Since the introduction into North America in 1999 of West Nile virus (WNV) and its subsequent dramatic spread across the United States and Canada, human cases of WNV infection declined from their 2003 peak of 9,862 to only 712 cases and 43 fatalities confirmed in 2011 (http://www.cdc.gov/ncidod/dvbid/westnile/index.htm). The reasons for this decline remain unclear because avian amplification host and human herd immunity remains low in most regions and WNV continues to circulate in most areas of the United States. However, last year an unexpected resurgence in West Nile fever and encephalitis cases occurred; a total of 5,674 human cases was detected in the United States, with 286 deaths, making 2012 the deadliest year yet. The epidemic was focused in the central part of the United States, with Texas reporting 1,739 human infections and 89 deaths, or about 33% of the national total and more than three times the number of any other state. Within Texas, Dallas County was the epicenter, with 398 human infections and 20 deaths.
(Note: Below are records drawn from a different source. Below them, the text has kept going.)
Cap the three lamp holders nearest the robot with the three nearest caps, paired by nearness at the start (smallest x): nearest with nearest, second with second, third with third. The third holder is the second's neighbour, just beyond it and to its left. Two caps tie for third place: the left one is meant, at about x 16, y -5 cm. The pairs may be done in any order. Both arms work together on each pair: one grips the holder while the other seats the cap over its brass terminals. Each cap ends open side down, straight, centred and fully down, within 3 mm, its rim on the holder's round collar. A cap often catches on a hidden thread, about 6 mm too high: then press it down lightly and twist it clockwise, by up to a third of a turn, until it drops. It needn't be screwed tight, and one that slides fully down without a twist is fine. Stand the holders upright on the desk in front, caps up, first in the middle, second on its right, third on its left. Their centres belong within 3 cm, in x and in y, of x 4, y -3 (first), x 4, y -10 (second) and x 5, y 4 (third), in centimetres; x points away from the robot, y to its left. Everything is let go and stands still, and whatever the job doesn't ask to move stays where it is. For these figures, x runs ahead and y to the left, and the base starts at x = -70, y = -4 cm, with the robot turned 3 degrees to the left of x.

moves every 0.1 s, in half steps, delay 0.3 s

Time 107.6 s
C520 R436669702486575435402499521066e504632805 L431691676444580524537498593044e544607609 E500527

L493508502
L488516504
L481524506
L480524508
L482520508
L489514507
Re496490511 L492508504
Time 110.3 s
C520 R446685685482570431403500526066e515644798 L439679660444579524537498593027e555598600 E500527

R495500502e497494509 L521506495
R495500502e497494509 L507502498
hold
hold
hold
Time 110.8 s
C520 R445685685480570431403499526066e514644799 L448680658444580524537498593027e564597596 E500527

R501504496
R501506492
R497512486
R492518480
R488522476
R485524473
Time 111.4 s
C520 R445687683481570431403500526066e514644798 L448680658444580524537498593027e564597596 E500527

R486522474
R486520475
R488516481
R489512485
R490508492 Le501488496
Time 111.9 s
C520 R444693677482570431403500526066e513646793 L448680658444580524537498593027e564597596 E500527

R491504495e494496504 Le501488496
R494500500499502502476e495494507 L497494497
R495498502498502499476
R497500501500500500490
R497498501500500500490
The reasons for this dramatic resurgence in WNV infections are not clear; however, several factors could be involved ranging from increased enzootic bird-mosquito-bird circulation, resulting in more human spillover infections, to increased human virulence. In this issue, Duggal and others report complete genomic sequences of 17 WNV isolates from several regions of Texas and phylogenetic studies to determine if viral genetic changes might have been responsible for the resurgence in human cases. Two distinct WNV genotypes were identified, and both circulated in the Dallas and Houston regions where disease incidence differed markedly (about four times higher in Dallas). Importantly, no signs of adaptive evolution that could have resulted in more efficient infection of mosquitoes or birds were identified in any of the recent WNV strains. These results, along with epidemiological analyses, suggest that the 2012 resurgence in the Dallas area resulted from an increase in transmission by mosquitoes from birds to humans (spillover infections), rather than an increase in WNV neuroinvasiveness. Unusually high summer temperatures in the Dallas area, perhaps combined with ecological changes affecting mosquito or avian populations, probably played important roles in driving the 2012 outbreak.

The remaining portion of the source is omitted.